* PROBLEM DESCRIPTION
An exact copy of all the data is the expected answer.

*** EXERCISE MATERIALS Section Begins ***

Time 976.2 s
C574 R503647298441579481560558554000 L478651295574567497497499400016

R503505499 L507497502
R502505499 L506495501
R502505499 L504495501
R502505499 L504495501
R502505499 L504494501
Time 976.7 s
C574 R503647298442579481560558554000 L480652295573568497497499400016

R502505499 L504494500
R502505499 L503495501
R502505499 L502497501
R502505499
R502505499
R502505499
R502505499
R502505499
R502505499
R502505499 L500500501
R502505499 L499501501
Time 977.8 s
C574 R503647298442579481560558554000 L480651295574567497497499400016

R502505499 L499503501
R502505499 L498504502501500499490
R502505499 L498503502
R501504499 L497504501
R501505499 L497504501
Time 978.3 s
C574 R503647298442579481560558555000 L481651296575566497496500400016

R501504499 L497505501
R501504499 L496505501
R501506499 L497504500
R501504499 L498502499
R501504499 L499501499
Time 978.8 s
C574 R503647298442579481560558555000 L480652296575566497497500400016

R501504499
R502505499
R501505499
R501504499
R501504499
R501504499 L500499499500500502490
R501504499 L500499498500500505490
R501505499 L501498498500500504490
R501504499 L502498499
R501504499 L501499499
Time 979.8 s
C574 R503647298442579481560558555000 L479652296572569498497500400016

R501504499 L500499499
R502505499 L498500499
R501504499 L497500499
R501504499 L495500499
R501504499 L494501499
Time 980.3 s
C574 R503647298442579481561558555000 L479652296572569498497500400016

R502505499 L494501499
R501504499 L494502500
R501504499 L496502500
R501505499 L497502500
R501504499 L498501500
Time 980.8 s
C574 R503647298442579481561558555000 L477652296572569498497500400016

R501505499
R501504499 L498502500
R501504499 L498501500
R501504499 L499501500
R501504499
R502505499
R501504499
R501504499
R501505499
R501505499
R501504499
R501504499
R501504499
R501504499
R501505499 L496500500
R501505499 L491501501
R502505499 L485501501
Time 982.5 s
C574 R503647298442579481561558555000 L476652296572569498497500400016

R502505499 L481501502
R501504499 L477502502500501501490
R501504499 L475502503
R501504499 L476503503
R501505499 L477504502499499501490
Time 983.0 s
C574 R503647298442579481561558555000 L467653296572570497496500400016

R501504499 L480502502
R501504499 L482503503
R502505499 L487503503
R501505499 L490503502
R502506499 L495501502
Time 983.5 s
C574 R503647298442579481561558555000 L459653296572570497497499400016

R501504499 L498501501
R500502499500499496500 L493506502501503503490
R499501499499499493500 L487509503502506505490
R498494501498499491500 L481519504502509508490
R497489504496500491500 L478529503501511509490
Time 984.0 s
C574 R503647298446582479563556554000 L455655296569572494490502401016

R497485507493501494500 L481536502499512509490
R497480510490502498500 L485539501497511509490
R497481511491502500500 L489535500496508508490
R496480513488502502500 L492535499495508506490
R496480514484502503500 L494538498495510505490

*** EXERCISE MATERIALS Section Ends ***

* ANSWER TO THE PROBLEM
Time 976.2 s
C574 R503647298441579481560558554000 L478651295574567497497499400016

R503505499 L507497502
R502505499 L506495501
R502505499 L504495501
R502505499 L504495501
R502505499 L504494501
Time 976.7 s
C574 R503647298442579481560558554000 L480652295573568497497499400016

R502505499 L504494500
R502505499 L503495501
R502505499 L502497501
R502505499
R502505499
R502505499
R502505499
R502505499
R502505499
R502505499 L500500501
R502505499 L499501501
Time 977.8 s
C574 R503647298442579481560558554000 L480651295574567497497499400016

R502505499 L499503501
R502505499 L498504502501500499490
R502505499 L498503502
R501504499 L497504501
R501505499 L497504501
Time 978.3 s
C574 R503647298442579481560558555000 L481651296575566497496500400016

R501504499 L497505501
R501504499 L496505501
R501506499 L497504500
R501504499 L498502499
R501504499 L499501499
Time 978.8 s
C574 R503647298442579481560558555000 L480652296575566497497500400016

R501504499
R502505499
R501505499
R501504499
R501504499
R501504499 L500499499500500502490
R501504499 L500499498500500505490
R501505499 L501498498500500504490
R501504499 L502498499
R501504499 L501499499
Time 979.8 s
C574 R503647298442579481560558555000 L479652296572569498497500400016

R501504499 L500499499
R502505499 L498500499
R501504499 L497500499
R501504499 L495500499
R501504499 L494501499
Time 980.3 s
C574 R503647298442579481561558555000 L479652296572569498497500400016

R502505499 L494501499
R501504499 L494502500
R501504499 L496502500
R501505499 L497502500
R501504499 L498501500
Time 980.8 s
C574 R503647298442579481561558555000 L477652296572569498497500400016

R501505499
R501504499 L498502500
R501504499 L498501500
R501504499 L499501500
R501504499
R502505499
R501504499
R501504499
R501505499
R501505499
R501504499
R501504499
R501504499
R501504499
R501505499 L496500500
R501505499 L491501501
R502505499 L485501501
Time 982.5 s
C574 R503647298442579481561558555000 L476652296572569498497500400016

R502505499 L481501502
R501504499 L477502502500501501490
R501504499 L475502503
R501504499 L476503503
R501505499 L477504502499499501490
Time 983.0 s
C574 R503647298442579481561558555000 L467653296572570497496500400016

R501504499 L480502502
R501504499 L482503503
R502505499 L487503503
R501505499 L490503502
R502506499 L495501502
Time 983.5 s
C574 R503647298442579481561558555000 L459653296572570497497499400016

R501504499 L498501501
R500502499500499496500 L493506502501503503490
R499501499499499493500 L487509503502506505490
R498494501498499491500 L481519504502509508490
R497489504496500491500 L478529503501511509490
Time 984.0 s
C574 R503647298446582479563556554000 L455655296569572494490502401016

R497485507493501494500 L481536502499512509490
R497480510490502498500 L485539501497511509490
R497481511491502500500 L489535500496508508490
R496480513488502502500 L492535499495508506490
R496480514484502503500 L494538498495510505490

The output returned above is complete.